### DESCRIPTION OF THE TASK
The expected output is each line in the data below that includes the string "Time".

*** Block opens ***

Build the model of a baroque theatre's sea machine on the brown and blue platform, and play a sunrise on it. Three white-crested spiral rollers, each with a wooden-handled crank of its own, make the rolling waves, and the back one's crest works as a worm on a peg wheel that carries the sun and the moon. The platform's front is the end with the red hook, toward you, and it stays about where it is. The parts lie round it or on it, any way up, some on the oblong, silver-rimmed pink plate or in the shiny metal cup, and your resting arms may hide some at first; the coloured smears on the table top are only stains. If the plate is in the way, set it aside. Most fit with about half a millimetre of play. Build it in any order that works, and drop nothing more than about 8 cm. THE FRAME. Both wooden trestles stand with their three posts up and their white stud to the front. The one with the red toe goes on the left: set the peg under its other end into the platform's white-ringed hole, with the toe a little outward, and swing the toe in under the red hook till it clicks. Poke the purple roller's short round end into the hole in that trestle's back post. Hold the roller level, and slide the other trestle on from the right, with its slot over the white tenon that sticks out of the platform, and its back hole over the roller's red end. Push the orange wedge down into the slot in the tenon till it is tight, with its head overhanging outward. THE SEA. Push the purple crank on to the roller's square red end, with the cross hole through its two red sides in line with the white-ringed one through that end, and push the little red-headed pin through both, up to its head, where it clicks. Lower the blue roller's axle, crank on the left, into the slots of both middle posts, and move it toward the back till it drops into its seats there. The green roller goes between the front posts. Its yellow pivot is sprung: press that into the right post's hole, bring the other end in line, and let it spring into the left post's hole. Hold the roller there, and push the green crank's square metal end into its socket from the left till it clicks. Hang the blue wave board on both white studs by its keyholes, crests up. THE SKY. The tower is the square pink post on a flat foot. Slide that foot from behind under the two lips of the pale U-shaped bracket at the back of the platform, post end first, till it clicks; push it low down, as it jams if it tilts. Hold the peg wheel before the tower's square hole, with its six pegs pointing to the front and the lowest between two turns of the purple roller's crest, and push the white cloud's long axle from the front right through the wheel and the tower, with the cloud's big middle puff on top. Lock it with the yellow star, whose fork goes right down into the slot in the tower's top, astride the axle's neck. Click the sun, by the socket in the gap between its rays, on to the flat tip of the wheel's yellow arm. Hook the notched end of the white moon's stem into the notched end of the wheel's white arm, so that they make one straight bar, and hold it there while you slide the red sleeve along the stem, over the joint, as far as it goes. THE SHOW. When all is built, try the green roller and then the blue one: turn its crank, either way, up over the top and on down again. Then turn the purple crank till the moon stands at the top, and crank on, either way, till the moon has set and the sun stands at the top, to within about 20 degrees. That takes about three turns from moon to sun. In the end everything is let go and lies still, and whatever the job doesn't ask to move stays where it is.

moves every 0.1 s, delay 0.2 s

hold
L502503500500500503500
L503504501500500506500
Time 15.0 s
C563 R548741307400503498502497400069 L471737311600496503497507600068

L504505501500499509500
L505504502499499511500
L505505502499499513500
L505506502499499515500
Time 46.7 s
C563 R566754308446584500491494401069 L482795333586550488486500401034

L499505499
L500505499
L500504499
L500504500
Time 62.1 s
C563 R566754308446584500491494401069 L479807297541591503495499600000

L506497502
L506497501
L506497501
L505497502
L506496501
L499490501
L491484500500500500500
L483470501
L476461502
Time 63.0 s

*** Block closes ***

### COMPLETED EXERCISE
Time 15.0 s
Time 46.7 s
Time 62.1 s
Time 63.0 s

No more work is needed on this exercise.